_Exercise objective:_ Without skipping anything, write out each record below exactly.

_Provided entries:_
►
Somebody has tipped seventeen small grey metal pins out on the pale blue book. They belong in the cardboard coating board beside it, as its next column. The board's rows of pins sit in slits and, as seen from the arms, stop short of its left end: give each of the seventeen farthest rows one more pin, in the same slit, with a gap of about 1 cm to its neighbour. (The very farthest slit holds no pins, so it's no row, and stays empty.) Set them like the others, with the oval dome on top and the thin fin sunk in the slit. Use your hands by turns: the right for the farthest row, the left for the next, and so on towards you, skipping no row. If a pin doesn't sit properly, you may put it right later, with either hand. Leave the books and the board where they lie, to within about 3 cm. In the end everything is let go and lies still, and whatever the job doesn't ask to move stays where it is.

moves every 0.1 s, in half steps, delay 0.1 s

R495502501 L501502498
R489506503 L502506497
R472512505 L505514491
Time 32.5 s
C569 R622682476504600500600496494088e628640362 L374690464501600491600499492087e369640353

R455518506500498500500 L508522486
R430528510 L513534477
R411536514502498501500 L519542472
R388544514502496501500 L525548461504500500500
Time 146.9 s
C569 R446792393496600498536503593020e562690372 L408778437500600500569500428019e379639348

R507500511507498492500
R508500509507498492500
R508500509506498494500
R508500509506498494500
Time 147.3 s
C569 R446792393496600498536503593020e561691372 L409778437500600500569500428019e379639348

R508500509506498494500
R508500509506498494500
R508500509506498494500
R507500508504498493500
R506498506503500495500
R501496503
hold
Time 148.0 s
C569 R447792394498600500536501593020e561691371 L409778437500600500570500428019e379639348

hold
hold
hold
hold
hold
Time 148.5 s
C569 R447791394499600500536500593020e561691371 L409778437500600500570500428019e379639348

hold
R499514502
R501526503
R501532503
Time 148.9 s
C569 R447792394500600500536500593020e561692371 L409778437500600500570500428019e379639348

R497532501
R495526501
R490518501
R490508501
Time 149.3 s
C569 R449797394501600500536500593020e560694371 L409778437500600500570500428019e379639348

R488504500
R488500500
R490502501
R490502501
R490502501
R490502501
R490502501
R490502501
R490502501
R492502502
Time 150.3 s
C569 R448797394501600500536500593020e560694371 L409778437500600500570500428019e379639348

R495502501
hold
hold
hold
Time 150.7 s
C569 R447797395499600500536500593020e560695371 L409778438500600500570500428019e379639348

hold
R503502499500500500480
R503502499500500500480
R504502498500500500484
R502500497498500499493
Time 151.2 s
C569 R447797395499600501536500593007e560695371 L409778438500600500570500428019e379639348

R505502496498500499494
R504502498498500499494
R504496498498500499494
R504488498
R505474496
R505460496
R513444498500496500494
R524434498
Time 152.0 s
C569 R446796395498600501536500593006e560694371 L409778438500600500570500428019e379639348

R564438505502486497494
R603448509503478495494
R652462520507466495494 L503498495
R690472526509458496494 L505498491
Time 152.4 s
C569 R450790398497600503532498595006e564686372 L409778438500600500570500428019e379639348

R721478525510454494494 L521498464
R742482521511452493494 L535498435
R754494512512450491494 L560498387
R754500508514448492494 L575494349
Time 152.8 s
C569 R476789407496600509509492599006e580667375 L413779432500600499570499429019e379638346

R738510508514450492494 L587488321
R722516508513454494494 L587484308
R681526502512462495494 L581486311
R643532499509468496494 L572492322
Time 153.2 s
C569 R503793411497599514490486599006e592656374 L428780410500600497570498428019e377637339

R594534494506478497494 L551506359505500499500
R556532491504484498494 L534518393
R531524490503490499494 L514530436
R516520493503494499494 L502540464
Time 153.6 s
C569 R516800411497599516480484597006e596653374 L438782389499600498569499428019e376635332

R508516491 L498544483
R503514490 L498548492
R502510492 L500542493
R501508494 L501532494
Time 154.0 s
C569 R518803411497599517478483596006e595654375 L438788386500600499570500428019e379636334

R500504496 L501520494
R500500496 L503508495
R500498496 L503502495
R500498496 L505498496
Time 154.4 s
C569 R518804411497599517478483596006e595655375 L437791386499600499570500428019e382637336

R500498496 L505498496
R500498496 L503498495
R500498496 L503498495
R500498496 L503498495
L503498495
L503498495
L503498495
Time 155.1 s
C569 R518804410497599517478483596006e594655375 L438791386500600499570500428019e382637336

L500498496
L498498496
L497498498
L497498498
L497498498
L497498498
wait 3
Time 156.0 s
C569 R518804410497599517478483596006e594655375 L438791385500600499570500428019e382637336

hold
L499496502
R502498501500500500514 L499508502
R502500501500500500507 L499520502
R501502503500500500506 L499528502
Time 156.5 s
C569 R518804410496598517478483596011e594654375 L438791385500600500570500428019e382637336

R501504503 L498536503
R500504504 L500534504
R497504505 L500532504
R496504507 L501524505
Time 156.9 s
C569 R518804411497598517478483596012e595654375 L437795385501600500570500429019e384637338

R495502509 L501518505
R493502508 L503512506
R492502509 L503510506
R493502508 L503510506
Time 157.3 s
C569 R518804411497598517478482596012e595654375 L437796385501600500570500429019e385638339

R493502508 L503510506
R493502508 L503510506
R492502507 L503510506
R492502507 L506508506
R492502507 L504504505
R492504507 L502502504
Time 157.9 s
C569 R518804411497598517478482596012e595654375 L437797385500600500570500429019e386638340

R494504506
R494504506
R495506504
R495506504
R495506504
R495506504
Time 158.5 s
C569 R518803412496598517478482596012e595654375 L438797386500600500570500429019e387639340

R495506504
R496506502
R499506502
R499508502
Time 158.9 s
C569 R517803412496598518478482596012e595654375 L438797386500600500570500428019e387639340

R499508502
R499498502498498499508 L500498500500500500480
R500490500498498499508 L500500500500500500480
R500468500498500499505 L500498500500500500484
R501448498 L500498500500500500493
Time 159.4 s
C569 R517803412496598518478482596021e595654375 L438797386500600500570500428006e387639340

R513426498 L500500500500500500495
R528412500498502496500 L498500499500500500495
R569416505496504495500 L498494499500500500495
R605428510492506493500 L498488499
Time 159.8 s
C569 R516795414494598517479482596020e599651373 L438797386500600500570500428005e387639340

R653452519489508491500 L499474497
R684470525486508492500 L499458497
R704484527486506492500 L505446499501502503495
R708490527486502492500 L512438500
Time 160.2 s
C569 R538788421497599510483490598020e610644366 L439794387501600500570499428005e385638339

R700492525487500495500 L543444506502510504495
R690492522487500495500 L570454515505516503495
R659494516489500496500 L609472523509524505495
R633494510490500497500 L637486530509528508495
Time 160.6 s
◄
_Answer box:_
Somebody has tipped seventeen small grey metal pins out on the pale blue book. They belong in the cardboard coating board beside it, as its next column. The board's rows of pins sit in slits and, as seen from the arms, stop short of its left end: give each of the seventeen farthest rows one more pin, in the same slit, with a gap of about 1 cm to its neighbour. (The very farthest slit holds no pins, so it's no row, and stays empty.) Set them like the others, with the oval dome on top and the thin fin sunk in the slit. Use your hands by turns: the right for the farthest row, the left for the next, and so on towards you, skipping no row. If a pin doesn't sit properly, you may put it right later, with either hand. Leave the books and the board where they lie, to within about 3 cm. In the end everything is let go and lies still, and whatever the job doesn't ask to move stays where it is.

moves every 0.1 s, in half steps, delay 0.1 s

R495502501 L501502498
R489506503 L502506497
R472512505 L505514491
Time 32.5 s
C569 R622682476504600500600496494088e628640362 L374690464501600491600499492087e369640353

R455518506500498500500 L508522486
R430528510 L513534477
R411536514502498501500 L519542472
R388544514502496501500 L525548461504500500500
Time 146.9 s
C569 R446792393496600498536503593020e562690372 L408778437500600500569500428019e379639348

R507500511507498492500
R508500509507498492500
R508500509506498494500
R508500509506498494500
Time 147.3 s
C569 R446792393496600498536503593020e561691372 L409778437500600500569500428019e379639348

R508500509506498494500
R508500509506498494500
R508500509506498494500
R507500508504498493500
R506498506503500495500
R501496503
hold
Time 148.0 s
C569 R447792394498600500536501593020e561691371 L409778437500600500570500428019e379639348

hold
hold
hold
hold
hold
Time 148.5 s
C569 R447791394499600500536500593020e561691371 L409778437500600500570500428019e379639348

hold
R499514502
R501526503
R501532503
Time 148.9 s
C569 R447792394500600500536500593020e561692371 L409778437500600500570500428019e379639348

R497532501
R495526501
R490518501
R490508501
Time 149.3 s
C569 R449797394501600500536500593020e560694371 L409778437500600500570500428019e379639348

R488504500
R488500500
R490502501
R490502501
R490502501
R490502501
R490502501
R490502501
R490502501
R492502502
Time 150.3 s
C569 R448797394501600500536500593020e560694371 L409778437500600500570500428019e379639348

R495502501
hold
hold
hold
Time 150.7 s
C569 R447797395499600500536500593020e560695371 L409778438500600500570500428019e379639348

hold
R503502499500500500480
R503502499500500500480
R504502498500500500484
R502500497498500499493
Time 151.2 s
C569 R447797395499600501536500593007e560695371 L409778438500600500570500428019e379639348

R505502496498500499494
R504502498498500499494
R504496498498500499494
R504488498
R505474496
R505460496
R513444498500496500494
R524434498
Time 152.0 s
C569 R446796395498600501536500593006e560694371 L409778438500600500570500428019e379639348

R564438505502486497494
R603448509503478495494
R652462520507466495494 L503498495
R690472526509458496494 L505498491
Time 152.4 s
C569 R450790398497600503532498595006e564686372 L409778438500600500570500428019e379639348

R721478525510454494494 L521498464
R742482521511452493494 L535498435
R754494512512450491494 L560498387
R754500508514448492494 L575494349
Time 152.8 s
C569 R476789407496600509509492599006e580667375 L413779432500600499570499429019e379638346

R738510508514450492494 L587488321
R722516508513454494494 L587484308
R681526502512462495494 L581486311
R643532499509468496494 L572492322
Time 153.2 s
C569 R503793411497599514490486599006e592656374 L428780410500600497570498428019e377637339

R594534494506478497494 L551506359505500499500
R556532491504484498494 L534518393
R531524490503490499494 L514530436
R516520493503494499494 L502540464
Time 153.6 s
C569 R516800411497599516480484597006e596653374 L438782389499600498569499428019e376635332

R508516491 L498544483
R503514490 L498548492
R502510492 L500542493
R501508494 L501532494
Time 154.0 s
C569 R518803411497599517478483596006e595654375 L438788386500600499570500428019e379636334

R500504496 L501520494
R500500496 L503508495
R500498496 L503502495
R500498496 L505498496
Time 154.4 s
C569 R518804411497599517478483596006e595655375 L437791386499600499570500428019e382637336

R500498496 L505498496
R500498496 L503498495
R500498496 L503498495
R500498496 L503498495
L503498495
L503498495
L503498495
Time 155.1 s
C569 R518804410497599517478483596006e594655375 L438791386500600499570500428019e382637336

L500498496
L498498496
L497498498
L497498498
L497498498
L497498498
wait 3
Time 156.0 s
C569 R518804410497599517478483596006e594655375 L438791385500600499570500428019e382637336

hold
L499496502
R502498501500500500514 L499508502
R502500501500500500507 L499520502
R501502503500500500506 L499528502
Time 156.5 s
C569 R518804410496598517478483596011e594654375 L438791385500600500570500428019e382637336

R501504503 L498536503
R500504504 L500534504
R497504505 L500532504
R496504507 L501524505
Time 156.9 s
C569 R518804411497598517478483596012e595654375 L437795385501600500570500429019e384637338

R495502509 L501518505
R493502508 L503512506
R492502509 L503510506
R493502508 L503510506
Time 157.3 s
C569 R518804411497598517478482596012e595654375 L437796385501600500570500429019e385638339

R493502508 L503510506
R493502508 L503510506
R492502507 L503510506
R492502507 L506508506
R492502507 L504504505
R492504507 L502502504
Time 157.9 s
C569 R518804411497598517478482596012e595654375 L437797385500600500570500429019e386638340

R494504506
R494504506
R495506504
R495506504
R495506504
R495506504
Time 158.5 s
C569 R518803412496598517478482596012e595654375 L438797386500600500570500429019e387639340

R495506504
R496506502
R499506502
R499508502
Time 158.9 s
C569 R517803412496598518478482596012e595654375 L438797386500600500570500428019e387639340

R499508502
R499498502498498499508 L500498500500500500480
R500490500498498499508 L500500500500500500480
R500468500498500499505 L500498500500500500484
R501448498 L500498500500500500493
Time 159.4 s
C569 R517803412496598518478482596021e595654375 L438797386500600500570500428006e387639340

R513426498 L500500500500500500495
R528412500498502496500 L498500499500500500495
R569416505496504495500 L498494499500500500495
R605428510492506493500 L498488499
Time 159.8 s
C569 R516795414494598517479482596020e599651373 L438797386500600500570500428005e387639340

R653452519489508491500 L499474497
R684470525486508492500 L499458497
R704484527486506492500 L505446499501502503495
R708490527486502492500 L512438500
Time 160.2 s
C569 R538788421497599510483490598020e610644366 L439794387501600500570499428005e385638339

R700492525487500495500 L543444506502510504495
R690492522487500495500 L570454515505516503495
R659494516489500496500 L609472523509524505495
R633494510490500497500 L637486530509528508495
Time 160.6 s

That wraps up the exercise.